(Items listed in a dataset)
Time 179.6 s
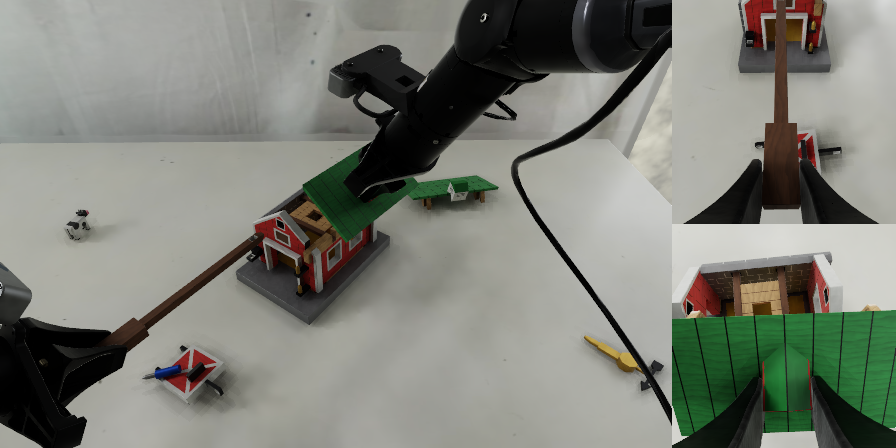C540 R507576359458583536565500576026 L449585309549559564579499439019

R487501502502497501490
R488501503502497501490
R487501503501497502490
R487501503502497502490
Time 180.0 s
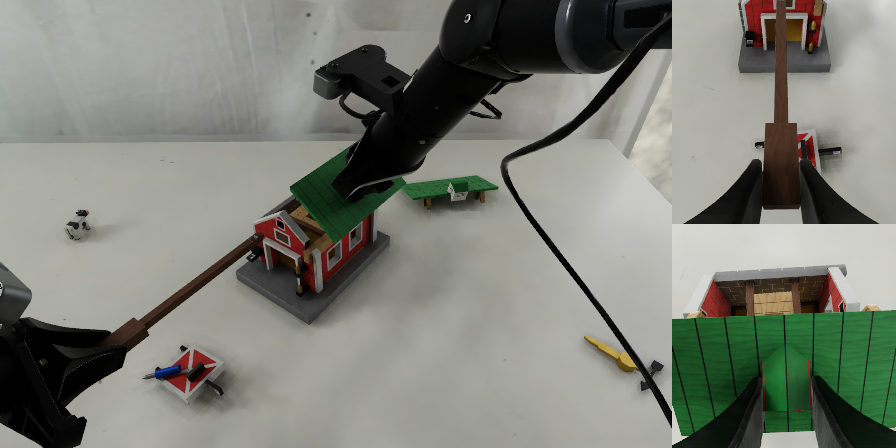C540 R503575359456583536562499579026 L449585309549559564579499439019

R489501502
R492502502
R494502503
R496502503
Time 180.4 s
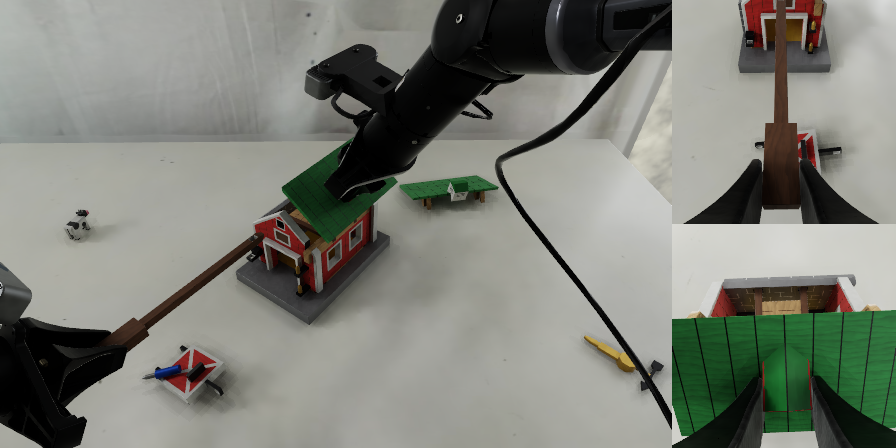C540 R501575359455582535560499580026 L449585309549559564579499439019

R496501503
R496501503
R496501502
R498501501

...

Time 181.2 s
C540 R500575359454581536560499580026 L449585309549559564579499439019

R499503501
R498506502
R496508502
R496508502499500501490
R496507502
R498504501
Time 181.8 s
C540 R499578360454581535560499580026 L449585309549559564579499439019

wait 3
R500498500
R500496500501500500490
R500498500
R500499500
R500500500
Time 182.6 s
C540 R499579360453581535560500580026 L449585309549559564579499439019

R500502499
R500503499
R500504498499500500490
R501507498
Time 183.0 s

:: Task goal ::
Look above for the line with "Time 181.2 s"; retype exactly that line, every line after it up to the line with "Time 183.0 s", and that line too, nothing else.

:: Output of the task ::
Time 181.2 s
C540 R500575359454581536560499580026 L449585309549559564579499439019

R499503501
R498506502
R496508502
R496508502499500501490
R496507502
R498504501
Time 181.8 s
C540 R499578360454581535560499580026 L449585309549559564579499439019

wait 3
R500498500
R500496500501500500490
R500498500
R500499500
R500500500
Time 182.6 s
C540 R499579360453581535560500580026 L449585309549559564579499439019

R500502499
R500503499
R500504498499500500490
R501507498
Time 183.0 s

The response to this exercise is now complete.